Police enforcement in civilized countries evolved from a private to a public (or governmental) role. For example, the police in the United States operates the way it does now primarily because it was adopted from the British, commencing with the frankpledge and watchman structures (Gelpi 2). Regardless of how many police systems have developed through time, there will always be challenges to handle and modifications to implement.
For one to change the policing system, it is necessary to establish the root cause of the problem. Many people have been hurt or died due to racial profiling in recent years, including George Floyd. Lethal force is another type of command that has caused people to lose faith and confidence in police enforcement (Gelpi 3). Policing is a job for and public; consequently, having an efficient law enforcement system is challenging if people do not trust the security agencies.
First and foremost, trust and honesty may be necessary in this case. Police agencies worldwide should get more active in the communities they want to serve. This implies that they must be aware of everything that occurs inside that culture and its way of life to properly enforce the rule of law (Gelpi 4). The public will realize that police are on their side, not against them, through community service as well as welfare initiatives. This might be accomplished by safeguarding the neighborhood and addressing society’s crime problem (Gelpi 4). Consequently, trust will be established over time, and police will become more efficient and precise.
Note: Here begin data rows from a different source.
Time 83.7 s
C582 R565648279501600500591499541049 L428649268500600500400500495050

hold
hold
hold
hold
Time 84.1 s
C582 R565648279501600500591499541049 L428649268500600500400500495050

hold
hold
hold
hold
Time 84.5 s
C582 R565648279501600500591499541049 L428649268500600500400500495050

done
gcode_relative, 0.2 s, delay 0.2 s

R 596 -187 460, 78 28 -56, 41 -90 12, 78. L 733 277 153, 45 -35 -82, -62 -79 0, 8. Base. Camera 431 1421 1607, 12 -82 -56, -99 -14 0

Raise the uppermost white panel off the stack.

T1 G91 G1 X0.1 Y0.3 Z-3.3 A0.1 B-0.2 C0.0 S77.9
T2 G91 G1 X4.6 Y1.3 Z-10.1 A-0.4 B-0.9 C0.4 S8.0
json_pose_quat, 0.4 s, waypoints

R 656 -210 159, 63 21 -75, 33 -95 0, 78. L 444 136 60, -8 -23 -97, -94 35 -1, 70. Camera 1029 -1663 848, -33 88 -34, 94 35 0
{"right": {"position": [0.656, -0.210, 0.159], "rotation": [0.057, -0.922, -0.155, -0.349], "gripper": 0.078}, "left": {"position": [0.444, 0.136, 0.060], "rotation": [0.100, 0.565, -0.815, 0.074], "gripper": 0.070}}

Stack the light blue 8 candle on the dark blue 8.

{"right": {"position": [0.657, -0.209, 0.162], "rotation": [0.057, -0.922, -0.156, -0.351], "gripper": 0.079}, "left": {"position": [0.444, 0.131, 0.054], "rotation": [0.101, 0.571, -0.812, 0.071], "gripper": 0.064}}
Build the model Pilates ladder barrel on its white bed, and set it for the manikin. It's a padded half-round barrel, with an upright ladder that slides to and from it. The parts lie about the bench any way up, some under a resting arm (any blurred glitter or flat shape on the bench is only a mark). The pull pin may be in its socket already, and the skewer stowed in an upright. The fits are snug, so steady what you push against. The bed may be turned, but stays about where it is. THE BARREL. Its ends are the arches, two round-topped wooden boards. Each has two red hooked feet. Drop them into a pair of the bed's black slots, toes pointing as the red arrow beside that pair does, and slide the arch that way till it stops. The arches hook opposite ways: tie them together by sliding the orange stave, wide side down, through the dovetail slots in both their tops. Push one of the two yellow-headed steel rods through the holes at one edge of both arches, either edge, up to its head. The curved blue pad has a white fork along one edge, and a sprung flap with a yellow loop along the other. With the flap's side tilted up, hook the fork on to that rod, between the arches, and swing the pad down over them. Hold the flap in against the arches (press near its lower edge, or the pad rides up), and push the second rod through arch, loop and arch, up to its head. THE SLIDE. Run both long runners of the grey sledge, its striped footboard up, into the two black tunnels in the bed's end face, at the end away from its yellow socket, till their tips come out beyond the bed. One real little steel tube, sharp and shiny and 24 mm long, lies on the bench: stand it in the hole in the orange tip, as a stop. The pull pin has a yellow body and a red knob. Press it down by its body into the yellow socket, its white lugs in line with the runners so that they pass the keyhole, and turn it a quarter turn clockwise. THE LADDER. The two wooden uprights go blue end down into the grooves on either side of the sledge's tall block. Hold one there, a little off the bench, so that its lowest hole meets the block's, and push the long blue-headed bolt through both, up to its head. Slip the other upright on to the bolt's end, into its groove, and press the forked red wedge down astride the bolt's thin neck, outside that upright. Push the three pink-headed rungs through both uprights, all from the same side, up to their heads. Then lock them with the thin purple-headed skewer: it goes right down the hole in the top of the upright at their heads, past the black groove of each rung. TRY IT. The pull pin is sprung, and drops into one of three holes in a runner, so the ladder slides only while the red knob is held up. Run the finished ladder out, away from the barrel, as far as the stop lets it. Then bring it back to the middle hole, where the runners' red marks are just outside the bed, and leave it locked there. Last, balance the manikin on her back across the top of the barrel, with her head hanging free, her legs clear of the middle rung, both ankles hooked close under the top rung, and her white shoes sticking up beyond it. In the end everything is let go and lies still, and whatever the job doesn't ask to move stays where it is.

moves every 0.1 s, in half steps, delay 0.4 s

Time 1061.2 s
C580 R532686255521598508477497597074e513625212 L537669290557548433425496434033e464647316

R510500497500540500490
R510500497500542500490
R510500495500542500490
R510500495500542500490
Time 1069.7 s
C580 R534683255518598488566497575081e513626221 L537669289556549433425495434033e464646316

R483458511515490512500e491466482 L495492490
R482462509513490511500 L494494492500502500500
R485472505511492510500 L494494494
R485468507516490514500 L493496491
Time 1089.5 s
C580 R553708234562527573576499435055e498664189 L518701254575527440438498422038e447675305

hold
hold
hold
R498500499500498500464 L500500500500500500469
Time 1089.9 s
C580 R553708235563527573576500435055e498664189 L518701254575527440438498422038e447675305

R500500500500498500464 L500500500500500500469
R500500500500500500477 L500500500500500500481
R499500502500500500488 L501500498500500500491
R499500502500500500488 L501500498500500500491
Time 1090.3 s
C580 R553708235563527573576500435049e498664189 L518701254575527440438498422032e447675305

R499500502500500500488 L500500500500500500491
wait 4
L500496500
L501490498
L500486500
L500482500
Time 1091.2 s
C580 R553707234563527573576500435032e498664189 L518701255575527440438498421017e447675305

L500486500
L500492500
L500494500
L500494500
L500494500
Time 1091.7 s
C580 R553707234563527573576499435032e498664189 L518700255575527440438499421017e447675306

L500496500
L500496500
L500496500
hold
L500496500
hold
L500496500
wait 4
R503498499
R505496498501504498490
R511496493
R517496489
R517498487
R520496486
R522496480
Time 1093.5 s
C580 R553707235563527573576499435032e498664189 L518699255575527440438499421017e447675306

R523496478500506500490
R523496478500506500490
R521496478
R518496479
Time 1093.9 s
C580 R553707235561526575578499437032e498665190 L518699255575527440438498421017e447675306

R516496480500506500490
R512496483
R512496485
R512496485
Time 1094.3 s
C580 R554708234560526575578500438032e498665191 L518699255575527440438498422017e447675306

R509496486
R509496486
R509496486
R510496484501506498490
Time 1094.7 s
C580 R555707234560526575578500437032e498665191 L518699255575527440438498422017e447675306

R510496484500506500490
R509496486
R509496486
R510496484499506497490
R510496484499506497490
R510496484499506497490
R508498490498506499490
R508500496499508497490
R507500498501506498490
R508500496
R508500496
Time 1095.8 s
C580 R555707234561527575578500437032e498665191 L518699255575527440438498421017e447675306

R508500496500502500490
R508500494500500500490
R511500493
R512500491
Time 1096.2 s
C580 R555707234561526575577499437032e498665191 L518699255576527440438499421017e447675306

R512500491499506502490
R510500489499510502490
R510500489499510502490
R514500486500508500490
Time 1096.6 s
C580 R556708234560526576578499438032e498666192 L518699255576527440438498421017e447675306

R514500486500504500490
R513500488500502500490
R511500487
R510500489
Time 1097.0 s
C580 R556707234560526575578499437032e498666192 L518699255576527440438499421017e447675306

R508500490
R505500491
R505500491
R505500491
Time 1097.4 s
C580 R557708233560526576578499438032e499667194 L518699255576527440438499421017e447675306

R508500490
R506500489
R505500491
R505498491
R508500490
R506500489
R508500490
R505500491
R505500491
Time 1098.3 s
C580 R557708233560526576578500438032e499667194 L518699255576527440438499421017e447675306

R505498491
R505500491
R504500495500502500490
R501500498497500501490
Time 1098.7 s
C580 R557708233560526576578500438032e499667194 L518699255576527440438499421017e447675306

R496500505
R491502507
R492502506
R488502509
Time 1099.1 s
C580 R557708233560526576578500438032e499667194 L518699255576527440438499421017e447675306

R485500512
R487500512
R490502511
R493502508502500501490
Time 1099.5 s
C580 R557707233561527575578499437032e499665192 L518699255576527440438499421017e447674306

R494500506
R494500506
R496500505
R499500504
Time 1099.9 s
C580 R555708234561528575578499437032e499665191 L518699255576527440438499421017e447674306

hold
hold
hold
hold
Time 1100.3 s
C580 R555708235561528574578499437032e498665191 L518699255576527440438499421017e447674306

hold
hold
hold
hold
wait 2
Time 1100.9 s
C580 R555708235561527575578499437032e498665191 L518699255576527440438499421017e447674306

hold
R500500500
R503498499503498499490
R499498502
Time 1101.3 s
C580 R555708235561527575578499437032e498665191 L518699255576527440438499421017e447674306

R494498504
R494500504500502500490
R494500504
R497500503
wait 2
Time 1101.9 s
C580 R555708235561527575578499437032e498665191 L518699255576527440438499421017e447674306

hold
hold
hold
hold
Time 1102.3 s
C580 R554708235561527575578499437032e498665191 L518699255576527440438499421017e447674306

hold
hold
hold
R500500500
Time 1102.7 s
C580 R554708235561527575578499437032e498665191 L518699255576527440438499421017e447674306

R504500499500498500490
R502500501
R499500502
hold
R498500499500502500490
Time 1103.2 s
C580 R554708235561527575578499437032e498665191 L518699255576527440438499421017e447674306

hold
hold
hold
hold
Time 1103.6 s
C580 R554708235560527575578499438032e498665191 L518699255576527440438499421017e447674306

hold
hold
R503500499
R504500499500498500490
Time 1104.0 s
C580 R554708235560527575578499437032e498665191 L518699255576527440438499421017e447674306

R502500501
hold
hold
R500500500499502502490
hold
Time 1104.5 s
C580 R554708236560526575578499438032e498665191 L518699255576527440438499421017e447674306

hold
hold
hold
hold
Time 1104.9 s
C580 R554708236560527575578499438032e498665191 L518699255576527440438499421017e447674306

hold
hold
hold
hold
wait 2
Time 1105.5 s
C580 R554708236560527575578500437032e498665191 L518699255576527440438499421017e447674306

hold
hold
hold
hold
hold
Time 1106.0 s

Transparency is another essential component that might help to resolve the matter. Improved information collecting and reporting techniques must disclose encounters with enforcement agencies and serve as an accountability tool (Gelpi 5). There is no official database that counts the number of people killed by police, whether through force or stop-and-frisk procedures. Many local government departments also do not save this crucial information. As a result, to earn the public’s trust, the relevant authorities should collect and disseminate this data every year. Keeping peace and order is a demanding responsibility that requires critical thought and accountability (Gelpi 5). Many police officers nowadays are young and in their early twenties, and as a matter of fact, they are still schooling. To create a successful police force, accountable adult men who are educated and capable of making critical judgments are required.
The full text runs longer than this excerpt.